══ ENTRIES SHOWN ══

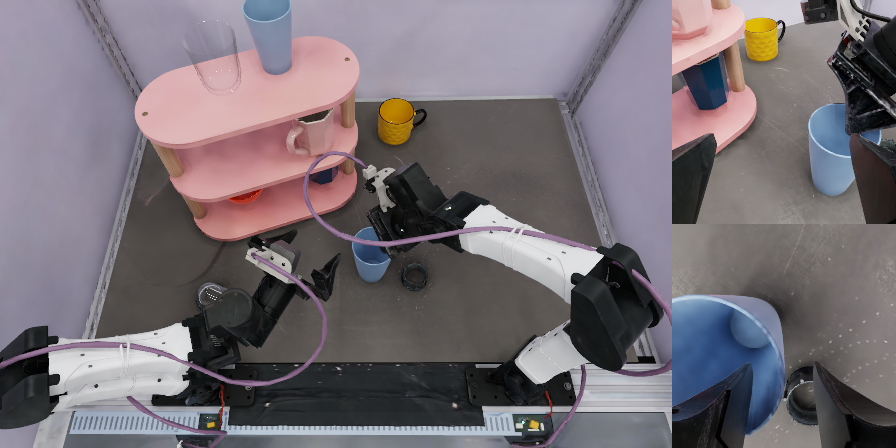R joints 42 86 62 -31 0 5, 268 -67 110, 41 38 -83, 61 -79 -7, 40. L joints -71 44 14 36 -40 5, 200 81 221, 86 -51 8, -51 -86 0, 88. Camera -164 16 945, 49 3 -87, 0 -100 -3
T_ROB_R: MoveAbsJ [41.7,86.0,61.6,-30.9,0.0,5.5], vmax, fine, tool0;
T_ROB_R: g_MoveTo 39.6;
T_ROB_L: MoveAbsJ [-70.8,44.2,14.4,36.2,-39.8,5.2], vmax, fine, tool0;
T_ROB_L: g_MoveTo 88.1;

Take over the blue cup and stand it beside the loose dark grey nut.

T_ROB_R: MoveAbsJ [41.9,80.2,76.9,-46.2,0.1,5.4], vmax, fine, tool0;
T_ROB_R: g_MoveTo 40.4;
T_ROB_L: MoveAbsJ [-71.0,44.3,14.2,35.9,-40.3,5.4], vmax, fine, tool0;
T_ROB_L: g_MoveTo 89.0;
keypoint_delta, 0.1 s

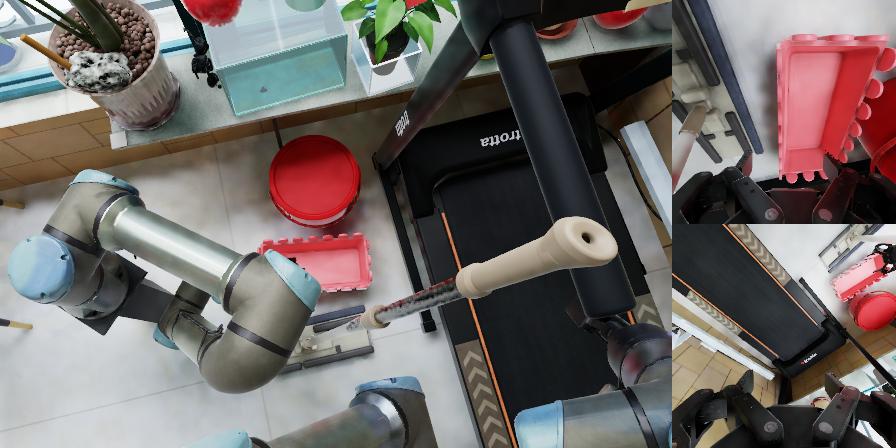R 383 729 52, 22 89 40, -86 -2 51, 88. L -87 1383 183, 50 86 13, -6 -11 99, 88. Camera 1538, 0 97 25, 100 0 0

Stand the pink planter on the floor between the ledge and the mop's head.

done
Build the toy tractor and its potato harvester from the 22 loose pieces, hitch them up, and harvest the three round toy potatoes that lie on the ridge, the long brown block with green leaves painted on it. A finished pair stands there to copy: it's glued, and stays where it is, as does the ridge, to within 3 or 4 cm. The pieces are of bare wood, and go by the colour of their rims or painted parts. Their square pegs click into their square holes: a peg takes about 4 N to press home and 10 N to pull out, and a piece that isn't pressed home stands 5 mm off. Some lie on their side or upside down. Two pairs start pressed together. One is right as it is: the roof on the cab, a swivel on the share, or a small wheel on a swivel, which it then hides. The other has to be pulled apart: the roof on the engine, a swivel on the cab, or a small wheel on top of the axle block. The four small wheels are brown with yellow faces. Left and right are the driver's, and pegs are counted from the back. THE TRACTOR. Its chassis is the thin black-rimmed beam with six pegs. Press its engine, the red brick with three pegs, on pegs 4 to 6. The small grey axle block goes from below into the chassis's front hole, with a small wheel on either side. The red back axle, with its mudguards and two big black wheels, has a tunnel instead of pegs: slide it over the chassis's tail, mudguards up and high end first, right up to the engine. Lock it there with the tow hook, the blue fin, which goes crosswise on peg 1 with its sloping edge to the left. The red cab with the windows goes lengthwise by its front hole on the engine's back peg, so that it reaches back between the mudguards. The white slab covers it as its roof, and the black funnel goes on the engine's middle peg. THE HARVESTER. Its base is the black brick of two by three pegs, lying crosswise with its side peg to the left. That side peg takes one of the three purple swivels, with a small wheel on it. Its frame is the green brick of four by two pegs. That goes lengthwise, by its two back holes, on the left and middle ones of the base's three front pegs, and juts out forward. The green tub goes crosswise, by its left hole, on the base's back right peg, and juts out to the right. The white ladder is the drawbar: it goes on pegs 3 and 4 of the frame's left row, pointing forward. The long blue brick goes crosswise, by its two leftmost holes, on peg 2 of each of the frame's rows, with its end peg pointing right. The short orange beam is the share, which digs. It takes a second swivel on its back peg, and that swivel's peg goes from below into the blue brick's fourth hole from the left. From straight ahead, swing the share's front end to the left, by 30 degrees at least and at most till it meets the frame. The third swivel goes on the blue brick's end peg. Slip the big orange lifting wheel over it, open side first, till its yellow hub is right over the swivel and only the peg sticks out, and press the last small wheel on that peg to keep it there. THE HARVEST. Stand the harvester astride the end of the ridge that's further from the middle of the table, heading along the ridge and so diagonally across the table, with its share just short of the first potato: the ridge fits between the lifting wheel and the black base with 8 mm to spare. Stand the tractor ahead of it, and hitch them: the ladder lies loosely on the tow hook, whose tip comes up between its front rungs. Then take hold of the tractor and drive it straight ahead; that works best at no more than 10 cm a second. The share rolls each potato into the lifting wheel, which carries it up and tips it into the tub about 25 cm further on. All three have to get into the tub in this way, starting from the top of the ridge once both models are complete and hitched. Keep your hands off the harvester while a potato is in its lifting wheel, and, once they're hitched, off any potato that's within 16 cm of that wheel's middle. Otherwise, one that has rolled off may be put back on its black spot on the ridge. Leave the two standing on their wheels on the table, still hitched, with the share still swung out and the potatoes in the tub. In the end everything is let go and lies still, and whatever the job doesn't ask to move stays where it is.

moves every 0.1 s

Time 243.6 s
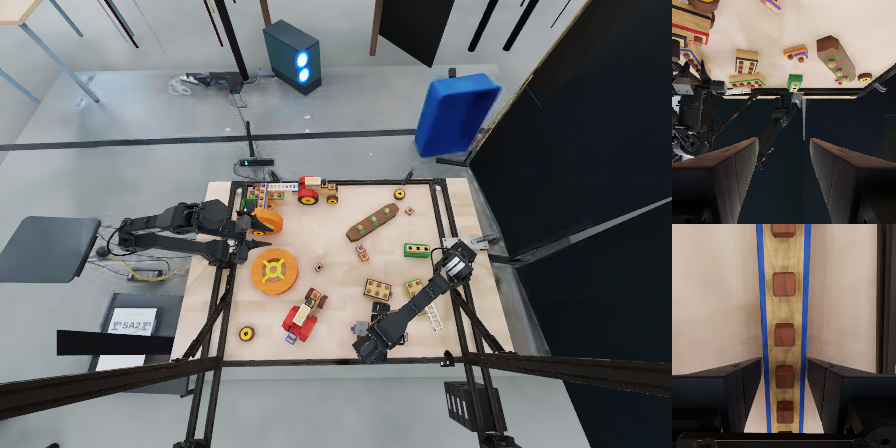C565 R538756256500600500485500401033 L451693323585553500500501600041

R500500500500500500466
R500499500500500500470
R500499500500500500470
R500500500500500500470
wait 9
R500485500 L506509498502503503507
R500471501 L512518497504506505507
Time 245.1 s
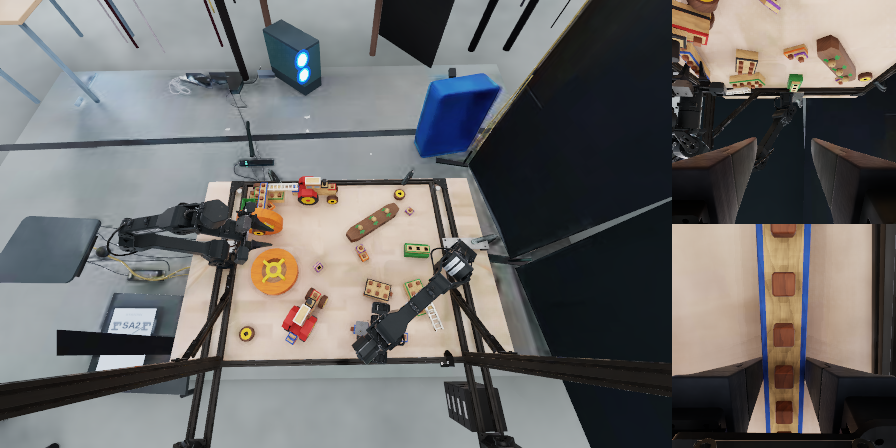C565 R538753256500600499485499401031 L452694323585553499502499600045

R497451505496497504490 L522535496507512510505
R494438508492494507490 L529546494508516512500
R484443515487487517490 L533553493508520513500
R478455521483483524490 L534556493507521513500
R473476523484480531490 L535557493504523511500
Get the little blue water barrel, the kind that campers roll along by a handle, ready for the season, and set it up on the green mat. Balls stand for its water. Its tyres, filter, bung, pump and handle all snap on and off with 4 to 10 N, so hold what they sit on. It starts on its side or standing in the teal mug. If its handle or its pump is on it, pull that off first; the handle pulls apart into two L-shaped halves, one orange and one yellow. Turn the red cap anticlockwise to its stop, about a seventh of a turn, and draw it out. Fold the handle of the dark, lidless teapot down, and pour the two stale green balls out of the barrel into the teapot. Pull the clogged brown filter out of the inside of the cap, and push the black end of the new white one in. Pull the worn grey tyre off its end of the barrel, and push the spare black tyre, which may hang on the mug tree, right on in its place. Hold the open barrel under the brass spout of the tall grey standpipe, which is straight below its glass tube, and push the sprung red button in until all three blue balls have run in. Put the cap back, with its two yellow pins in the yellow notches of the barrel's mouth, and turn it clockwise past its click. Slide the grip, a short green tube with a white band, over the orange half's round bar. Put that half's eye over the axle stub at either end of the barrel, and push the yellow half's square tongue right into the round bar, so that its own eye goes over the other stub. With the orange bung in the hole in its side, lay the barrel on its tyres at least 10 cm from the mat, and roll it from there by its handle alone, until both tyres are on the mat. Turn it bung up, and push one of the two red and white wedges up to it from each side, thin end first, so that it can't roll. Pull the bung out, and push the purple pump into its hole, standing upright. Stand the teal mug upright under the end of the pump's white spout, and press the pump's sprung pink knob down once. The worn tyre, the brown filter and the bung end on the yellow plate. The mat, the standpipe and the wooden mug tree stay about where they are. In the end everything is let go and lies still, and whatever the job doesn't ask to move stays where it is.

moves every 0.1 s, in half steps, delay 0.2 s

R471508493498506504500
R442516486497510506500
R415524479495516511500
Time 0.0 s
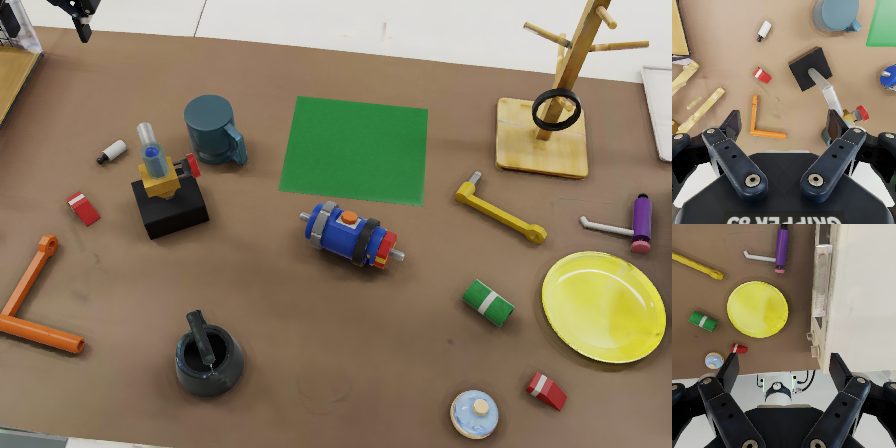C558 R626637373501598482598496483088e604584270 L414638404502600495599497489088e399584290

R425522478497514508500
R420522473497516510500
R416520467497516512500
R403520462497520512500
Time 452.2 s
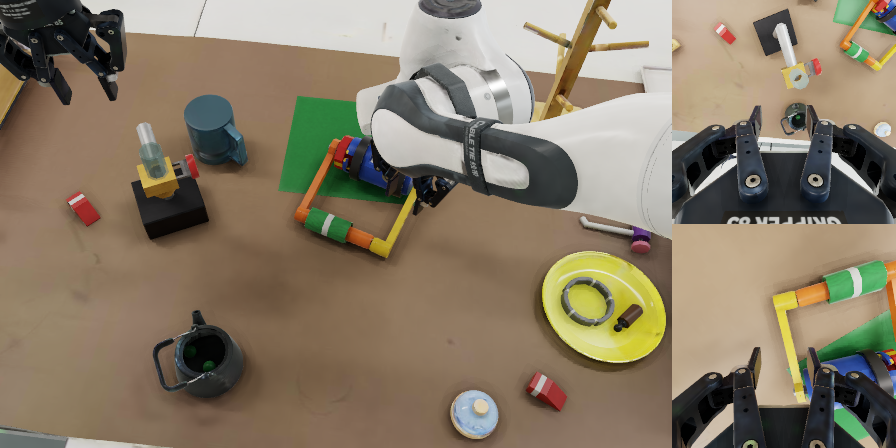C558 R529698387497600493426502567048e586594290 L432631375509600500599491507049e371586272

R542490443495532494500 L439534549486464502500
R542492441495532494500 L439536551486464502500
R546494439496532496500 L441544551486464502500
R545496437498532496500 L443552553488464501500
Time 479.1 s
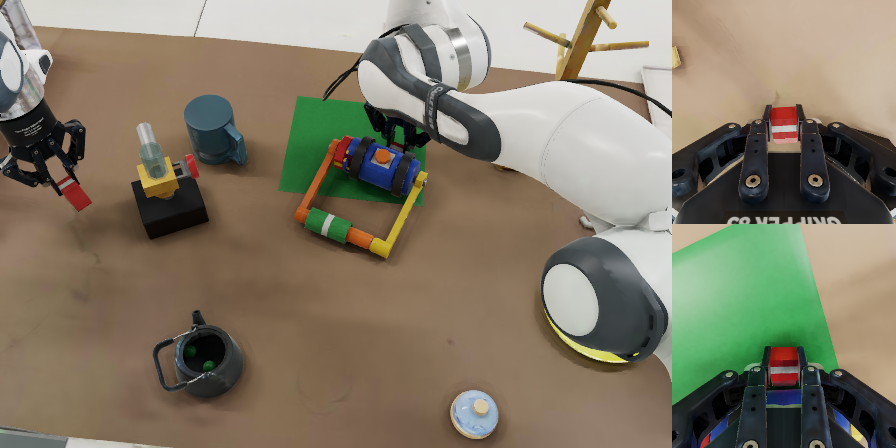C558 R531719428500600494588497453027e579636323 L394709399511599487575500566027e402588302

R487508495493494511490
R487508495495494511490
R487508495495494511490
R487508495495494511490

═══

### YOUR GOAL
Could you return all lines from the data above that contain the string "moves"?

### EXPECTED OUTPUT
moves every 0.1 s
moves every 0.1 s, in half steps, delay 0.2 s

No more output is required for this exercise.